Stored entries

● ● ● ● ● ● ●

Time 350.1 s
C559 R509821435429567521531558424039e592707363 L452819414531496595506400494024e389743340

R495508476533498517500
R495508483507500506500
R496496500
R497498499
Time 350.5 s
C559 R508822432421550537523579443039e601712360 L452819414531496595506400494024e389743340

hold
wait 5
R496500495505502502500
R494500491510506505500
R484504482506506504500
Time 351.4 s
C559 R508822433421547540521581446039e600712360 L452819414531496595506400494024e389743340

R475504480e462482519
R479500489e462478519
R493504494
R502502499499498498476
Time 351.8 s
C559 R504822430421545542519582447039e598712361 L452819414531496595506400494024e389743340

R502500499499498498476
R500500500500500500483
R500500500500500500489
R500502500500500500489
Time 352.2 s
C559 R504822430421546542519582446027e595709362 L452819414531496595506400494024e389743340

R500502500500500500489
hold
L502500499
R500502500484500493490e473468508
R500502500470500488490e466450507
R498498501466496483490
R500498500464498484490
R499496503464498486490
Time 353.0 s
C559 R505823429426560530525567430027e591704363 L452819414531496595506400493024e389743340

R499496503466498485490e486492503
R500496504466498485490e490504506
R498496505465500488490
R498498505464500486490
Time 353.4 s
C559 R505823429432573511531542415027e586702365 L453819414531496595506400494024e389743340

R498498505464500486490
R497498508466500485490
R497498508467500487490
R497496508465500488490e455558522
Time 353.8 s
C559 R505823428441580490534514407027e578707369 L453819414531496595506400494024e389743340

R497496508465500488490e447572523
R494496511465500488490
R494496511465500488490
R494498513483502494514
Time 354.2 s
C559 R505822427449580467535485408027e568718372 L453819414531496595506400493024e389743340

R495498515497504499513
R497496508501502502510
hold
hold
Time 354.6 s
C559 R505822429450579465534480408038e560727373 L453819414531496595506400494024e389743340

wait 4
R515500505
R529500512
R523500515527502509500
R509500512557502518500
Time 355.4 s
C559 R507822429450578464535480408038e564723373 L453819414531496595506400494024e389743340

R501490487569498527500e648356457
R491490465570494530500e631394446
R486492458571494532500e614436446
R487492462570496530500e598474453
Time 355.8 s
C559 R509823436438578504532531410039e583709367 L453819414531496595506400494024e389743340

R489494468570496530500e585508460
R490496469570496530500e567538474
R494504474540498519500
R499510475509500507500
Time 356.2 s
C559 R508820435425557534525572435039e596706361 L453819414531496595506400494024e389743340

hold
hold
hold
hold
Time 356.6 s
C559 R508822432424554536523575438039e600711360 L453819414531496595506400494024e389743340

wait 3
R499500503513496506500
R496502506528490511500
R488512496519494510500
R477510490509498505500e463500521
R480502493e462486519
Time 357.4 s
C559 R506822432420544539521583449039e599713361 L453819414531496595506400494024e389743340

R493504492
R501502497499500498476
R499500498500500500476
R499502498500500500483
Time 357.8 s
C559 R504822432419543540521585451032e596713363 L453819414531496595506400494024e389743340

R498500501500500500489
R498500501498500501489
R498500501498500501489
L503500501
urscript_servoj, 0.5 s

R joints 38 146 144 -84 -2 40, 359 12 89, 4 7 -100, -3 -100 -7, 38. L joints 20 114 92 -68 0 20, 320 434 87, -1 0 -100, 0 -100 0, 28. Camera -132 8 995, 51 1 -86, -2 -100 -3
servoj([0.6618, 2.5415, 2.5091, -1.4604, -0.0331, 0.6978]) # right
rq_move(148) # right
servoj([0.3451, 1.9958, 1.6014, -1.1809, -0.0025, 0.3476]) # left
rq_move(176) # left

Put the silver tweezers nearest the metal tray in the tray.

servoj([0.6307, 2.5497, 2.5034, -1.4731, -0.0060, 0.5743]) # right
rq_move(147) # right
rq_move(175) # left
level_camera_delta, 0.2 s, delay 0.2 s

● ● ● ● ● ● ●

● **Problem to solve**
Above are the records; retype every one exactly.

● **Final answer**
Time 350.1 s
C559 R509821435429567521531558424039e592707363 L452819414531496595506400494024e389743340

R495508476533498517500
R495508483507500506500
R496496500
R497498499
Time 350.5 s
C559 R508822432421550537523579443039e601712360 L452819414531496595506400494024e389743340

hold
wait 5
R496500495505502502500
R494500491510506505500
R484504482506506504500
Time 351.4 s
C559 R508822433421547540521581446039e600712360 L452819414531496595506400494024e389743340

R475504480e462482519
R479500489e462478519
R493504494
R502502499499498498476
Time 351.8 s
C559 R504822430421545542519582447039e598712361 L452819414531496595506400494024e389743340

R502500499499498498476
R500500500500500500483
R500500500500500500489
R500502500500500500489
Time 352.2 s
C559 R504822430421546542519582446027e595709362 L452819414531496595506400494024e389743340

R500502500500500500489
hold
L502500499
R500502500484500493490e473468508
R500502500470500488490e466450507
R498498501466496483490
R500498500464498484490
R499496503464498486490
Time 353.0 s
C559 R505823429426560530525567430027e591704363 L452819414531496595506400493024e389743340

R499496503466498485490e486492503
R500496504466498485490e490504506
R498496505465500488490
R498498505464500486490
Time 353.4 s
C559 R505823429432573511531542415027e586702365 L453819414531496595506400494024e389743340

R498498505464500486490
R497498508466500485490
R497498508467500487490
R497496508465500488490e455558522
Time 353.8 s
C559 R505823428441580490534514407027e578707369 L453819414531496595506400494024e389743340

R497496508465500488490e447572523
R494496511465500488490
R494496511465500488490
R494498513483502494514
Time 354.2 s
C559 R505822427449580467535485408027e568718372 L453819414531496595506400493024e389743340

R495498515497504499513
R497496508501502502510
hold
hold
Time 354.6 s
C559 R505822429450579465534480408038e560727373 L453819414531496595506400494024e389743340

wait 4
R515500505
R529500512
R523500515527502509500
R509500512557502518500
Time 355.4 s
C559 R507822429450578464535480408038e564723373 L453819414531496595506400494024e389743340

R501490487569498527500e648356457
R491490465570494530500e631394446
R486492458571494532500e614436446
R487492462570496530500e598474453
Time 355.8 s
C559 R509823436438578504532531410039e583709367 L453819414531496595506400494024e389743340

R489494468570496530500e585508460
R490496469570496530500e567538474
R494504474540498519500
R499510475509500507500
Time 356.2 s
C559 R508820435425557534525572435039e596706361 L453819414531496595506400494024e389743340

hold
hold
hold
hold
Time 356.6 s
C559 R508822432424554536523575438039e600711360 L453819414531496595506400494024e389743340

wait 3
R499500503513496506500
R496502506528490511500
R488512496519494510500
R477510490509498505500e463500521
R480502493e462486519
Time 357.4 s
C559 R506822432420544539521583449039e599713361 L453819414531496595506400494024e389743340

R493504492
R501502497499500498476
R499500498500500500476
R499502498500500500483
Time 357.8 s
C559 R504822432419543540521585451032e596713363 L453819414531496595506400494024e389743340

R498500501500500500489
R498500501498500501489
R498500501498500501489
L503500501
urscript_servoj, 0.5 s

R joints 38 146 144 -84 -2 40, 359 12 89, 4 7 -100, -3 -100 -7, 38. L joints 20 114 92 -68 0 20, 320 434 87, -1 0 -100, 0 -100 0, 28. Camera -132 8 995, 51 1 -86, -2 -100 -3
servoj([0.6618, 2.5415, 2.5091, -1.4604, -0.0331, 0.6978]) # right
rq_move(148) # right
servoj([0.3451, 1.9958, 1.6014, -1.1809, -0.0025, 0.3476]) # left
rq_move(176) # left

Put the silver tweezers nearest the metal tray in the tray.

servoj([0.6307, 2.5497, 2.5034, -1.4731, -0.0060, 0.5743]) # right
rq_move(147) # right
rq_move(175) # left
level_camera_delta, 0.2 s, delay 0.2 s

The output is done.